Increasing energy cost and environmental problems push forward research on energy saving and emission reduction strategy in the manufacturing industry. Energy assessment of machining, as the basis for energy saving and emission reduction, plays an irreplaceable role in engineering service and maintenance for manufacturing enterprises. Due to the complex energy nature and relationships between machine tools, machining parts, and machining processes, there is still a lack of practical energy evaluation methods and tools for manufacturing enterprises. To fill this gap, a serviced-oriented energy assessment system is designed and developed to assist managers in clarifying the energy consumption of machining in this paper. Firstly, the operational requirements of the serviced-oriented energy assessment system are analyzed from the perspective of enterprises. Then, based on the establishment of system architecture, three key technologies, namely data integration, process integration, and energy evaluation, are studied in this paper. In this section, the energy characteristics of machine tools and the energy relationships are studied through the working states of machine tools, machining features of parts and process activities of processes, and the relational database, BPMN 2.0 specification, and machine learning approach are employed to implement the above function respectively.

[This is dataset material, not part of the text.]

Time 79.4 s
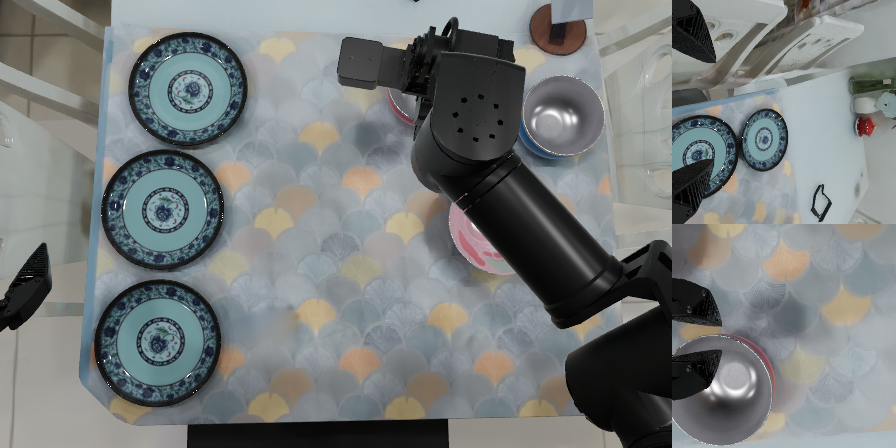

Finally, a case study of machine tool center stand base machining in a manufacturing enterprise was applied to verify the effectiveness and practicality of the proposed approach and system.

基于BPMN和机器学习的面向服务的能源评估系统
日益增长的能源成本和环境问题推动了制造业节能减排战略的研究。机械加工能耗评估作为节能减排的基础,在制造企业的工程服务和维护中发挥着不可替代的作用。由于机床、加工零件和加工过程之间的能源性质和关系复杂,目前仍缺乏针对制造企业的实用能源评估方法和工具。为填补这一空白,本文设计并开发了面向服务的能耗评估系统,以帮助管理者明确机械加工的能耗。首先,从企业角度分析了面向服务的能源评估系统的操作要求。然后,在建立系统架构的基础上,本文研究了数据集成、流程集成和能源评估三项关键技术。其中,通过机床的工作状态、零件的加工特征和工序的工艺活动来研究机床的能量特征和能量关系,并分别采用关系数据库、BPMN 2.0 规范和机器学习方法来实现上述功能。最后,通过对某制造企业机床中心机座加工的案例研究,验证了所提方法和系统的有效性和实用性。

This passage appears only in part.